Quick Overview#

This chapter gives a quick overview into how to use the package. Detailed explanations can be found in the userguide.

Start by importing the package:

import h5rdmtoolbox as h5tbx

Difference to h5py package#

The h5RDMtoolbox is built upon the h5py package. The base functionality is kept, but convenient features and interfaces are added.

Filename#

A filename must not be provided when creating a new file. If none is provided, a temporary file is created.
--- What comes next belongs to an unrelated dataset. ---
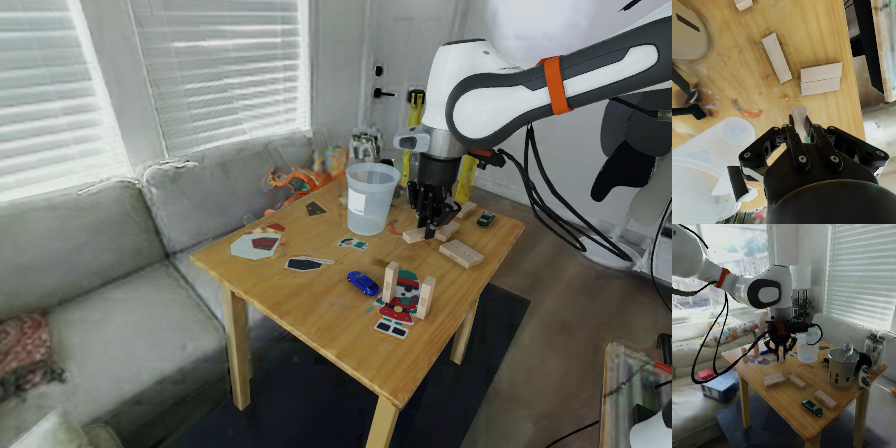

Also, hdf_filename is provided as an additional property allowing to work with the filename even after the file has been closed and to work with pathlib.Path objects instead of strings:

with h5tbx.use(None):
    with h5tbx.File() as h5:
        pass
h5.hdf_filename.name  # equal to h5.filename but a pathlib.Path and exists also after the file is closed
'tmp0.hdf'

Additional arguments#

Here and there, the toolbox allows one-liners, e.g. by creating attributes during dataset creation. In the following example the dataset is also marked as a dimension scale:

with h5tbx.File() as h5:
    ds_time = h5.create_dataset(name='time',
                                data=[0, 1, 2, 3],
                                attrs=dict(units='s',
                                           long_name='measurement time'),
                                make_scale=True)
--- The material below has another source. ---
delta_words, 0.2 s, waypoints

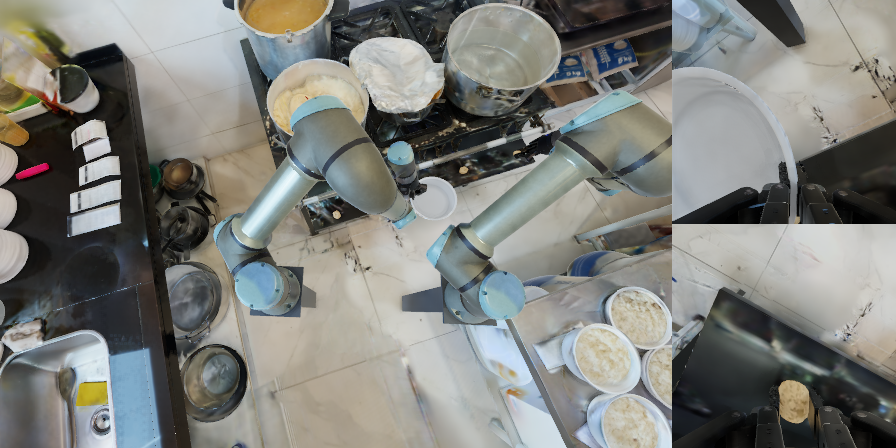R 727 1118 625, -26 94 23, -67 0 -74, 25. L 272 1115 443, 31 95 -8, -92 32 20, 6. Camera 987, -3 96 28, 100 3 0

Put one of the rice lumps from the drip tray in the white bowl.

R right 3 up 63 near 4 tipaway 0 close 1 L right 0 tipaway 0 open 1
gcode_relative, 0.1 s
Datasets/xarray interface#

Data access will not return np.ndarray but a xr.DataArray object. It is capable of storing attributes and coordinates (similar concept as HDF dimension scales). Find out about all possibilities this give on xarray’s documentation.

Let’s create some sample data and see how this new return object can help:

import numpy as np

time = np.linspace(0, np.pi/4, 21) # units [s]
signal = np.sin(2*np.pi*3*time) # units [V], physical: [m/s]

with h5tbx.File() as h5:
    vel_hdf_filename = h5.hdf_filename # store for later use
    
    ds_time = h5.create_dataset(name='time',
                                data=time,
                                attrs=dict(units='s',
                                           long_name='measurement time'),
                                make_scale=True)
    
    ds_signal = h5.create_dataset(name='vel',
                                  data=signal,
                                  attrs=dict(units='m/s',
                                             long_name='air velocity in pipe'),
                                  attach_scale=ds_time)
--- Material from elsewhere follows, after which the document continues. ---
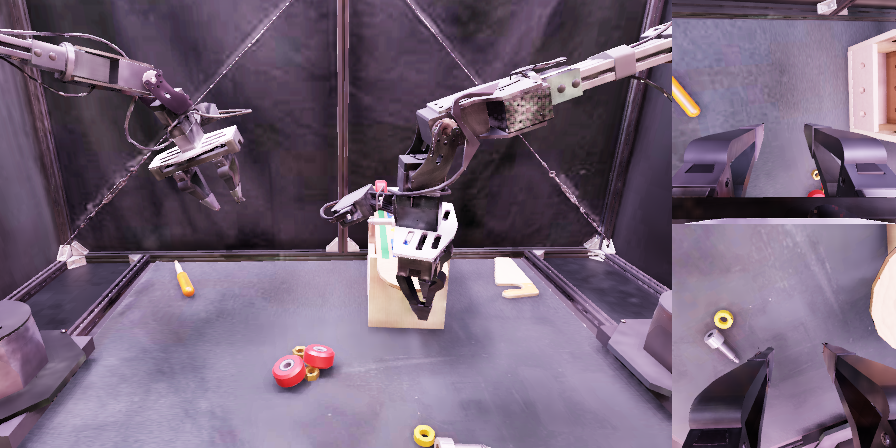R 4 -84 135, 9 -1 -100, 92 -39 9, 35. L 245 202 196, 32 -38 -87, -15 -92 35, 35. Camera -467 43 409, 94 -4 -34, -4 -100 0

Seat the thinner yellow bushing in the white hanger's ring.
Inspired by xarray the methods sel and isel are implemented:

with h5tbx.File(vel_hdf_filename) as h5:
    vel2 = h5['vel'].sel(time=2, method='nearest')
vel2
<xarray.DataArray 'vel' ()>
0.7855
Coordinates:
    time     float64 0.7854
Attributes:
    long_name:  air velocity in pipe
    units:      m/s

Another advantage is using the plotting util form xarray:

with h5tbx.File(vel_hdf_filename) as h5:
    vel_data = h5['vel'][:]
    vel_data.plot(marker='o')
    
vel_data  # this returns the interactive view of the array and its meta data
<xarray.DataArray 'vel' (time: 21)>
0.0 0.6745 0.9959 0.7962 0.1797 -0.5308 ... -0.6615 0.01737 0.6872 0.9973 0.7855
Coordinates:
  * time     (time) float64 0.0 0.03927 0.07854 0.1178 ... 0.7069 0.7461 0.7854
Attributes:
    long_name:  air velocity in pipe
    units:      m/s
../_images/1039d8d4d618f41635915b80c9d1f02007ffe11a093a5694ee1d98739a293a40.png

Natural Naming#

Until here, we used the conventional way of addressing variables and groups in a dictionary-like style. h5RDMtoolbox allows using “natural naming” which means that we can address those objects as if they were attributes. Make sure h5tbx.config.natural_naming is set to True (the default)

Let’s first disable natural_naming:

with h5tbx.set_config(natural_naming=False):
    with h5tbx.File(vel_hdf_filename, 'r') as h5:
        try:
            ds = h5.vel[:]
        except Exception as e:
            print(e)
'File' object has no attribute 'vel'

Enable it:

with h5tbx.set_config(natural_naming=True):
    with h5tbx.File(vel_hdf_filename, 'r') as h5:
        ds = h5.vel[:]

Inspect file content#

Often it is necessary to inspect the content of a file (structure, metadata, not the raw data). Calling dump() on a group represents the content (dataset, groups and attributes) as a pretty and interactive (!) HTML representation. This is adopted from the xarray package. All credits for this idea go there. The representation here avoids showing data, though. Outside an IPython environment, call sdump() to get a string representation of the file.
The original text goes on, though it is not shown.